I have a SQLite table named hashbands that looks like this:

hashband | file_id | window_id
------------------------------
potato   | 0       | 0
potato   | 1       | 0

The table has 100M+ rows (lol). I need to find all hashbands that have two or more distinct file_id values, and then I need to fetch all rows that contain those hashbands and order the results by hashband. Right now I'm using this:

  WITH file_id_counts AS (
    SELECT hashband, COUNT(DISTINCT(file_id)) as count
    FROM hashbands
    GROUP BY hashband
    HAVING COUNT > 1
  ) SELECT hashband, file_id, window_id
    FROM hashbands
    WHERE hashband IN (SELECT hashband from file_id_counts)
    ORDER BY hashband

Does anyone see ways to expedite this query? Any pointers would be helpful!

duhaime
  • 121
  • 5

2 Answers2

2

Likely the majority of the performance issue you're seeing is just the normal constraints of the data limitations of SQLite. Your query is of sound mind, and I don't believe there's much you can do to optimize it other than re-write the WHERE predicate to something more efficiently relational with an INNER JOIN like this:

WITH file_id_counts AS (
    SELECT hashband, COUNT(DISTINCT(file_id)) as count
    FROM hashbands
    GROUP BY hashband
    HAVING COUNT > 1
  ) SELECT hashband, file_id, window_id
    FROM hashbands
    INNER JOIN file_id_counts
        ON hashbands.hashband = file_id_counts.hashband
    ORDER BY hashband

This is logically equivalent and the reasoning it could be faster is because the IN clause is syntactical sugar for a bunch of OR clauses which can be less efficient than a direct single equality operator like the INNER JOIN is doing above.

Additionally, ensuring your hashbands table has an index on at least (hashband) or possibly on (hashband, file_id) should help (if one doesn't exist already).

Finally, if possible, removing your ORDER BY clause, and instead doing the sorting in your consuming application would probably help a small amount as well. While this mostly just moves the onus of the sort to a different part of the call stack, generally sorting in the database can add a little extra complexity that sometimes can be resolved and slightly more efficient to do in the consuming application. Plus, sorting is really presentation logic in my opinion (at least when not used for a functional purpose of the query).

Where does this SQLite database live?...a mobile application, or on its own server?

J.D.
  • 40,776
  • 12
  • 62
  • 141
2

Using a window aggregate would presumably be substantially faster than the self-join that you currently have.
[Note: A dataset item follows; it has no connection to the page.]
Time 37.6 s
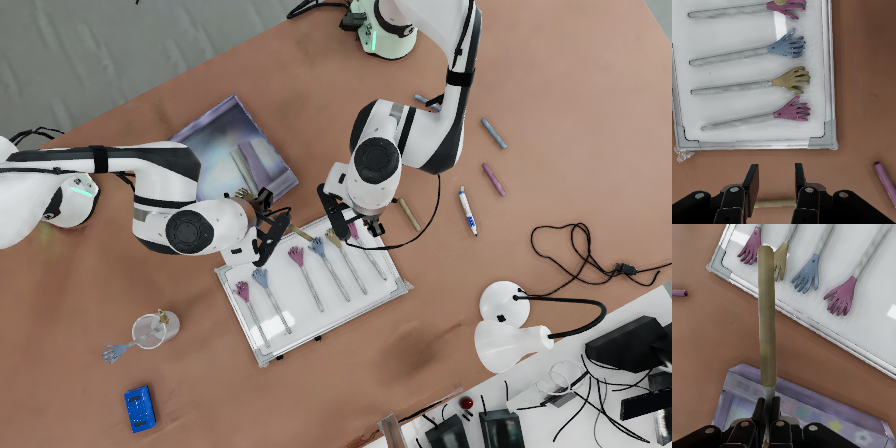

This is available from version 3.25

Unfortunately, in SQLite, DISTINCT cannot be used in an OVER aggregate, but we can simulate it with MAX of DENSE_RANK (if file_id is nullable then it can be a little more complex)

The calculation is quite simple: DENSE_RANK will give us a ranking, but with tied results, e.g. 1,1,2,3,3,3,4. Then we use MAX to get the highest of that. PARTITION BY works like GROUP BY but for window aggregates, in other words the function is calculated separately over each partition.

WITH file_id_ranked AS (
    SELECT *,
        DENSE_RANK() OVER (PARTITION BY hashband ORDER BY file_id) rnk
    FROM hashbands
),
file_id_counts AS (
    SELECT *,
        MAX(rnk) OVER (PARTITION BY hashband) AS count
    FROM file_id_ranked
)
SELECT hashband, file_id, window_id
    FROM file_id_counts
    WHERE count > 1
    ORDER BY hashband;

I strongly recommend an index on hashband, file_id, window_id in that order.

Charlieface
  • 17,078
  • 22
  • 44